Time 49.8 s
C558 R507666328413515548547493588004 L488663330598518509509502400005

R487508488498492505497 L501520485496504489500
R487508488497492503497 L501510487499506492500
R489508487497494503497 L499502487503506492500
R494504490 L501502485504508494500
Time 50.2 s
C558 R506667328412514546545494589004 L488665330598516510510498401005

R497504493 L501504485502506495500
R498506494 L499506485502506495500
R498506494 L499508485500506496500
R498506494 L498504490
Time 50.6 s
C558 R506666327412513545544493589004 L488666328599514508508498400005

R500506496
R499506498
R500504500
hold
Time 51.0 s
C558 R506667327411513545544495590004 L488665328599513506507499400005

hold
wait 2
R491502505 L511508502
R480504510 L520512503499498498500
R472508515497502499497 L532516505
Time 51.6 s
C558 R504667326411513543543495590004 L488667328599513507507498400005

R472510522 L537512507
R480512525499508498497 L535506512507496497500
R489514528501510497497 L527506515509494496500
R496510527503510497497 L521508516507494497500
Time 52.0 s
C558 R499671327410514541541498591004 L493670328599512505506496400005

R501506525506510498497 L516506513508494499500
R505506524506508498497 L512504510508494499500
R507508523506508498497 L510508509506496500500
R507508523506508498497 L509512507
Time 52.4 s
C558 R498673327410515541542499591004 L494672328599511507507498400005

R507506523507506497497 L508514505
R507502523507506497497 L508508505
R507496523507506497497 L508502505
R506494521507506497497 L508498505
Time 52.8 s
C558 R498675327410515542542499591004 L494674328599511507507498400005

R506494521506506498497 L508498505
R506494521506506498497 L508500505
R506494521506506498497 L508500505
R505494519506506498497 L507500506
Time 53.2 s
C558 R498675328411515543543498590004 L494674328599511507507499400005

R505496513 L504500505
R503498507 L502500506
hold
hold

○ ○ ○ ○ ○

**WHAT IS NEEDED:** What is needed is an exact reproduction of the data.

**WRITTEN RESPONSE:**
Time 49.8 s
C558 R507666328413515548547493588004 L488663330598518509509502400005

R487508488498492505497 L501520485496504489500
R487508488497492503497 L501510487499506492500
R489508487497494503497 L499502487503506492500
R494504490 L501502485504508494500
Time 50.2 s
C558 R506667328412514546545494589004 L488665330598516510510498401005

R497504493 L501504485502506495500
R498506494 L499506485502506495500
R498506494 L499508485500506496500
R498506494 L498504490
Time 50.6 s
C558 R506666327412513545544493589004 L488666328599514508508498400005

R500506496
R499506498
R500504500
hold
Time 51.0 s
C558 R506667327411513545544495590004 L488665328599513506507499400005

hold
wait 2
R491502505 L511508502
R480504510 L520512503499498498500
R472508515497502499497 L532516505
Time 51.6 s
C558 R504667326411513543543495590004 L488667328599513507507498400005

R472510522 L537512507
R480512525499508498497 L535506512507496497500
R489514528501510497497 L527506515509494496500
R496510527503510497497 L521508516507494497500
Time 52.0 s
C558 R499671327410514541541498591004 L493670328599512505506496400005

R501506525506510498497 L516506513508494499500
R505506524506508498497 L512504510508494499500
R507508523506508498497 L510508509506496500500
R507508523506508498497 L509512507
Time 52.4 s
C558 R498673327410515541542499591004 L494672328599511507507498400005

R507506523507506497497 L508514505
R507502523507506497497 L508508505
R507496523507506497497 L508502505
R506494521507506497497 L508498505
Time 52.8 s
C558 R498675327410515542542499591004 L494674328599511507507498400005

R506494521506506498497 L508498505
R506494521506506498497 L508500505
R506494521506506498497 L508500505
R505494519506506498497 L507500506
Time 53.2 s
C558 R498675328411515543543498590004 L494674328599511507507499400005

R505496513 L504500505
R503498507 L502500506
hold
hold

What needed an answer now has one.